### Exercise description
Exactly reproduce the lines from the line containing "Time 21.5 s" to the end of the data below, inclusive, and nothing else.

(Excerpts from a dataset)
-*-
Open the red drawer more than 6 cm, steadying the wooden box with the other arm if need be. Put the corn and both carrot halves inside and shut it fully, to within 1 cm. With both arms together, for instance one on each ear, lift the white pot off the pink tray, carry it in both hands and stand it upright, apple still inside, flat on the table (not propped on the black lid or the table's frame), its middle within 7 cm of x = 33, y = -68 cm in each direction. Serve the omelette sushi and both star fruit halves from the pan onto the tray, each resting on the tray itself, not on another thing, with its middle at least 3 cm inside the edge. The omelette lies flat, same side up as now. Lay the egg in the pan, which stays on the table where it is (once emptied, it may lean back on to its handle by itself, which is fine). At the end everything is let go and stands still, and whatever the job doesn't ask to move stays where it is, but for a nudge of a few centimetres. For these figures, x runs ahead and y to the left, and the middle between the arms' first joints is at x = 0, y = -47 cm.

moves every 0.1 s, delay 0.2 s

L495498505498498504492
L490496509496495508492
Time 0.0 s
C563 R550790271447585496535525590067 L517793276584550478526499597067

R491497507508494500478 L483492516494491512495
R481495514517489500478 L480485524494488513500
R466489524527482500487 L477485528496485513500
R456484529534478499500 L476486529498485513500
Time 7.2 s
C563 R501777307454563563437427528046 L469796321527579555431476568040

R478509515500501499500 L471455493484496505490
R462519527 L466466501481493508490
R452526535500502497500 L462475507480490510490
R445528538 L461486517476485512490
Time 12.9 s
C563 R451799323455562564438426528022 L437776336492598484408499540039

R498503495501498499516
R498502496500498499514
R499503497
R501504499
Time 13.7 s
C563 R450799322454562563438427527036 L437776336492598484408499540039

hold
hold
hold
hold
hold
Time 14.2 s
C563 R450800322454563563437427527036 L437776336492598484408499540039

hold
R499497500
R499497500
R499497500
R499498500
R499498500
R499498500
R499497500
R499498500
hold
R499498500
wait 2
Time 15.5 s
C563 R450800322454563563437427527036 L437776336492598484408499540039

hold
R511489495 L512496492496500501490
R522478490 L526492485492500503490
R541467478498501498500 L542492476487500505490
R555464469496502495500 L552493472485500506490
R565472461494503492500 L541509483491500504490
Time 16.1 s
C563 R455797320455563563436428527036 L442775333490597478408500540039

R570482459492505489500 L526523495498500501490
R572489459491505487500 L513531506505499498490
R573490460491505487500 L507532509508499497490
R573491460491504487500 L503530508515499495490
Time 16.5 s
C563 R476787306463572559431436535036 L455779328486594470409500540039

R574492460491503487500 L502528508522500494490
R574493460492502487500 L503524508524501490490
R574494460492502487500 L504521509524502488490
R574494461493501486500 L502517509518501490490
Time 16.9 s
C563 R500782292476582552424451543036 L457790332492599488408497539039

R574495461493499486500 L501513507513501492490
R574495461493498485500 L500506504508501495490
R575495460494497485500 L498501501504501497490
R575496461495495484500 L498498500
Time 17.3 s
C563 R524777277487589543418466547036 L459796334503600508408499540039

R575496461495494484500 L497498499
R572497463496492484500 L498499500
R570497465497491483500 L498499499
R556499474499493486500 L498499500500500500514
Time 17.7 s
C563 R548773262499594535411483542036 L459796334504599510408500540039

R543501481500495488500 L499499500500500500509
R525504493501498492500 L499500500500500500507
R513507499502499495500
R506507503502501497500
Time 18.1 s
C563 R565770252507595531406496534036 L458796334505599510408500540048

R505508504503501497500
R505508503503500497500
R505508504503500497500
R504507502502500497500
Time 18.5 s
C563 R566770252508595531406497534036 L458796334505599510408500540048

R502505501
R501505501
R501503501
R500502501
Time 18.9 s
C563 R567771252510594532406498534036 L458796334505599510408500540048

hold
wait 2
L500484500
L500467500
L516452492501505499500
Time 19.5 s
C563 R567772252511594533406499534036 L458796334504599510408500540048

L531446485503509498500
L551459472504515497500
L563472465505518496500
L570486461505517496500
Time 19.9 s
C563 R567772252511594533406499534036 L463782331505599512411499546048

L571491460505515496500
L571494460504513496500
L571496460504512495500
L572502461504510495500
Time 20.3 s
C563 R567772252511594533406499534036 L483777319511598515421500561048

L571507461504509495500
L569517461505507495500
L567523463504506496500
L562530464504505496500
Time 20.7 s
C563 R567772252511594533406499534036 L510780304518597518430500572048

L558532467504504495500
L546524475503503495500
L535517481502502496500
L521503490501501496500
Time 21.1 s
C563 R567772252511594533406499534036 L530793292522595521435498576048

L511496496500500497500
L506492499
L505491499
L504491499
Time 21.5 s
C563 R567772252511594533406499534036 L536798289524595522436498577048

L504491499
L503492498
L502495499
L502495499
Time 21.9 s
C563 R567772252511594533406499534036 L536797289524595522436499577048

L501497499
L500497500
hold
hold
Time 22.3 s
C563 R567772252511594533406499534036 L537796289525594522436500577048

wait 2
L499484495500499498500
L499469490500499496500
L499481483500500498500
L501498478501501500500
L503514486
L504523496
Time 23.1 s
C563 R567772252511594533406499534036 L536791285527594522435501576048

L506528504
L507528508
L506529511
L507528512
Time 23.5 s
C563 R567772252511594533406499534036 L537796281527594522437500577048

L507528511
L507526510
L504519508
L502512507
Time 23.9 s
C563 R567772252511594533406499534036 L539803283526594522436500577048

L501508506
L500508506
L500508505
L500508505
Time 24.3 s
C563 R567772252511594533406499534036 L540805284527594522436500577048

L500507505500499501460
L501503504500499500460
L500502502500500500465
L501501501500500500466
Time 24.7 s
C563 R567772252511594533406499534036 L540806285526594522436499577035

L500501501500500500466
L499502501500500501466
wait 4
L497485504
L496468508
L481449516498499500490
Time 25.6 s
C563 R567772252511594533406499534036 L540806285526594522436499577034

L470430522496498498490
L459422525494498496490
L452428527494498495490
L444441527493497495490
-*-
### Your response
Time 21.5 s
C563 R567772252511594533406499534036 L536798289524595522436498577048

L504491499
L503492498
L502495499
L502495499
Time 21.9 s
C563 R567772252511594533406499534036 L536797289524595522436499577048

L501497499
L500497500
hold
hold
Time 22.3 s
C563 R567772252511594533406499534036 L537796289525594522436500577048

wait 2
L499484495500499498500
L499469490500499496500
L499481483500500498500
L501498478501501500500
L503514486
L504523496
Time 23.1 s
C563 R567772252511594533406499534036 L536791285527594522435501576048

L506528504
L507528508
L506529511
L507528512
Time 23.5 s
C563 R567772252511594533406499534036 L537796281527594522437500577048

L507528511
L507526510
L504519508
L502512507
Time 23.9 s
C563 R567772252511594533406499534036 L539803283526594522436500577048

L501508506
L500508506
L500508505
L500508505
Time 24.3 s
C563 R567772252511594533406499534036 L540805284527594522436500577048

L500507505500499501460
L501503504500499500460
L500502502500500500465
L501501501500500500466
Time 24.7 s
C563 R567772252511594533406499534036 L540806285526594522436499577035

L500501501500500500466
L499502501500500501466
wait 4
L497485504
L496468508
L481449516498499500490
Time 25.6 s
C563 R567772252511594533406499534036 L540806285526594522436499577034

L470430522496498498490
L459422525494498496490
L452428527494498495490
L444441527493497495490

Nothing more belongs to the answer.